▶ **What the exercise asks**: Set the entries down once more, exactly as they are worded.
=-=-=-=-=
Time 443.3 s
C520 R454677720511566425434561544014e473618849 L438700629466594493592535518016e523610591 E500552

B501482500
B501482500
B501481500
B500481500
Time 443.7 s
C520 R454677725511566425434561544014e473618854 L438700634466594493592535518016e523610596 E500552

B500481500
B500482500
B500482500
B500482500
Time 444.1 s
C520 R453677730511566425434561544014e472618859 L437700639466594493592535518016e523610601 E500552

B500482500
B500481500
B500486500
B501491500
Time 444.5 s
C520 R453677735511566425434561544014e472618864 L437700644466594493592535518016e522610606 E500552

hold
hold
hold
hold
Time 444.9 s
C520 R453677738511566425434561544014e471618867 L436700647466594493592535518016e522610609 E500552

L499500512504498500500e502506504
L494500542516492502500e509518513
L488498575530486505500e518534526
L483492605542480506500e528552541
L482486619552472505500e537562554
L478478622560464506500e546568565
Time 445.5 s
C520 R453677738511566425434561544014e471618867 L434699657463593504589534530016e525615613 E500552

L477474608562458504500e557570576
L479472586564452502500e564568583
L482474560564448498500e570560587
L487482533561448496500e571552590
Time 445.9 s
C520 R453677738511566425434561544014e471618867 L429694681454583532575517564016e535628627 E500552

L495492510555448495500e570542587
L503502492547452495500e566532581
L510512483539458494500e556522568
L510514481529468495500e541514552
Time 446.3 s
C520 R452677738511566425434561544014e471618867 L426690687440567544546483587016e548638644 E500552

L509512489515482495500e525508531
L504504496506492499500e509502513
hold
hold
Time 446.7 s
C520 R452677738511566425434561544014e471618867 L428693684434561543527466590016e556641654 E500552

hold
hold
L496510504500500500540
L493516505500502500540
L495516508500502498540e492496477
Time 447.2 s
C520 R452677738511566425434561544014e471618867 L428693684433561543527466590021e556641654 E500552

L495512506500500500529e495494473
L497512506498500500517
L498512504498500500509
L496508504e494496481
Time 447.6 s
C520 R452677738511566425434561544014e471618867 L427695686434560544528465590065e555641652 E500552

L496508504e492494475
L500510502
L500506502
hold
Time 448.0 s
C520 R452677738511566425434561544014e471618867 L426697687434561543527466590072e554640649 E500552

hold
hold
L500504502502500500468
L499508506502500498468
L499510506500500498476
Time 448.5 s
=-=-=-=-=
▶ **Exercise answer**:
Time 443.3 s
C520 R454677720511566425434561544014e473618849 L438700629466594493592535518016e523610591 E500552

B501482500
B501482500
B501481500
B500481500
Time 443.7 s
C520 R454677725511566425434561544014e473618854 L438700634466594493592535518016e523610596 E500552

B500481500
B500482500
B500482500
B500482500
Time 444.1 s
C520 R453677730511566425434561544014e472618859 L437700639466594493592535518016e523610601 E500552

B500482500
B500481500
B500486500
B501491500
Time 444.5 s
C520 R453677735511566425434561544014e472618864 L437700644466594493592535518016e522610606 E500552

hold
hold
hold
hold
Time 444.9 s
C520 R453677738511566425434561544014e471618867 L436700647466594493592535518016e522610609 E500552

L499500512504498500500e502506504
L494500542516492502500e509518513
L488498575530486505500e518534526
L483492605542480506500e528552541
L482486619552472505500e537562554
L478478622560464506500e546568565
Time 445.5 s
C520 R453677738511566425434561544014e471618867 L434699657463593504589534530016e525615613 E500552

L477474608562458504500e557570576
L479472586564452502500e564568583
L482474560564448498500e570560587
L487482533561448496500e571552590
Time 445.9 s
C520 R453677738511566425434561544014e471618867 L429694681454583532575517564016e535628627 E500552

L495492510555448495500e570542587
L503502492547452495500e566532581
L510512483539458494500e556522568
L510514481529468495500e541514552
Time 446.3 s
C520 R452677738511566425434561544014e471618867 L426690687440567544546483587016e548638644 E500552

L509512489515482495500e525508531
L504504496506492499500e509502513
hold
hold
Time 446.7 s
C520 R452677738511566425434561544014e471618867 L428693684434561543527466590016e556641654 E500552

hold
hold
L496510504500500500540
L493516505500502500540
L495516508500502498540e492496477
Time 447.2 s
C520 R452677738511566425434561544014e471618867 L428693684433561543527466590021e556641654 E500552

L495512506500500500529e495494473
L497512506498500500517
L498512504498500500509
L496508504e494496481
Time 447.6 s
C520 R452677738511566425434561544014e471618867 L427695686434560544528465590065e555641652 E500552

L496508504e492494475
L500510502
L500506502
hold
Time 448.0 s
C520 R452677738511566425434561544014e471618867 L426697687434561543527466590072e554640649 E500552

hold
hold
L500504502502500500468
L499508506502500498468
L499510506500500498476
Time 448.5 s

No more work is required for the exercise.